Rosacea sadece bir kızarıklık değildir aslında. Birçok klinik türü vardır. Bu türler başlıca dört gurupta toplanabilir;

Kızartı ve damarlanma ile seyreden Rosacea; Kızartı, sıcak basması, görünür kılcal damarlarda artış ile seyreder.

Akne rosacea; Kızarıklık ve sıcak basmaları yanında sivilce benzeri döküntüler görülür.

Fimatöz rosacea; Tekrarlayan burun ve çevresi sorunları nedeniyle burun derisi kaba bir hal almıştır.

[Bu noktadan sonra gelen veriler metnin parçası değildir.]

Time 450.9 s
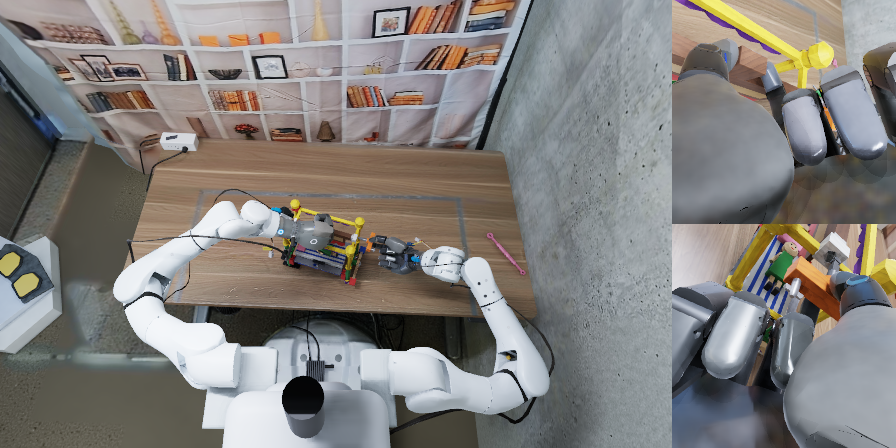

Göz tutulumlu rosacea; Gözler ve kirpik hattı kırmızı, tahriş olmuş ve şişkince olur.

Paris Louvre Müzesinde yer alan Ghirlandiao’nun 1480 yılında yaptığı tahmin edilen “Yaşlı adam ve torunu” isimli eserinde burun üzerinde Tip 3 Rozase ile uyumlu değişiklikler resmedilmiş.


Rozase hayat kalitesini olumsuz etkileyebilen bir hastalık.

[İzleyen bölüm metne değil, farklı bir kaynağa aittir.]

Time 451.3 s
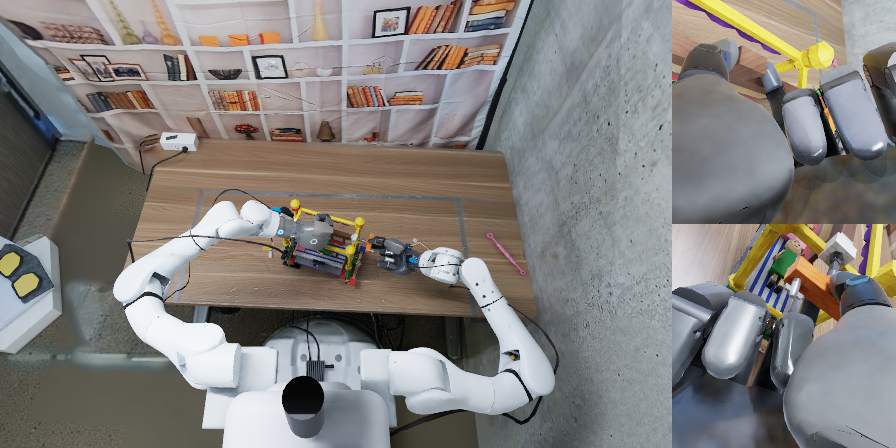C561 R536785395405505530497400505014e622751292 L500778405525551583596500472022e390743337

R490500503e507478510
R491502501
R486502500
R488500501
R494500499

Rozase sadece deri ve gözleri etkilemez. Kronik seyirli ve alevlenmelerle seyreden bir rahatsızlık olması nedeniyle hayat kalitesini düşürebilir. Birçok hasta iş hayatı, evlilik, yeni insanlarla tanışma gibi durumlarda Rozase’ye bağlı sorunlar yaşadıklarını ifade ediyorlar.

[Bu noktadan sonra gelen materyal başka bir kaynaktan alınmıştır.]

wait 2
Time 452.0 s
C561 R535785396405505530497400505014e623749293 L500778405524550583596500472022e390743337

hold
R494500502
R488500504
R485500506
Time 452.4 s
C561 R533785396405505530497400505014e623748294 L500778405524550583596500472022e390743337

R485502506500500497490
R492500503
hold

Tanısı kolay fakat, tedavisi zahmetli bir hastalık.

Rozasesi olduğu halde bir çok insan sorununu bilmeden hayatına devam ediyor. Hatta kırmızı yüz görünümünü sağlıklılık göstergesi olarak kabul edenler dahi mevcut. Fakat Rozase kronik, tedavi edilmezse sorunların zamanla arttığı bir deri rahatsızlığı. Tanı koyulması oldukça kolay olan bu rahatsızlıkta tedavi zahmetlidir.

Tedavide öncelikle dikkat edilmesi gereken kurallar vardır;

· Güneşten korunmalı

· Sıcak banyo yapmamalı

· Soğuk sıcak geçişlerinden korunmalı

· Rüzgardan, buhardan sakınmalı

· Aşırı egzersizden kaçınmalı

· Alkol almamalı

· Sıcak gıdadan sakınmalı

· Acılı baharatlardan kaçınmalı

Yukarıdaki kurallar genellikle Rozase sorununu arttırabilen veya alevlendirebilen fiziki etkenlerdir. Bunun yanında hastaların yakınmayı arttırdığını düşündükleri etkenler de irdelenmeli, gerekirse ve mümkünse hayatlarından çıkartılmalıdır.

Ana tedavi olarak;

Yüzdeki kızarıklığı kontrol etme amaçlı genellikle krem veya jel formunda ilaçlar kullanılmaktadır. Bazı durumlarda ağız yoluyla alınan ilaçlarla tedavi etmek de gerekebilir.

Kızarıklığın kalıcı hal aldığı vakalarda damar tedavisinde kullanılan Lazer veya yoğun ışık kaynakları ile tedavi ile kızarıklık azaltılabilir.

Derinin kalınlaşması ve deforme olmasına neden olan tablolarda lazerle veya radyofrekans cihazları ile kalınlaşmış deri bölgelerinin soyulması ile daha normal görünümlü bir deri elde etmeye çalışıyoruz.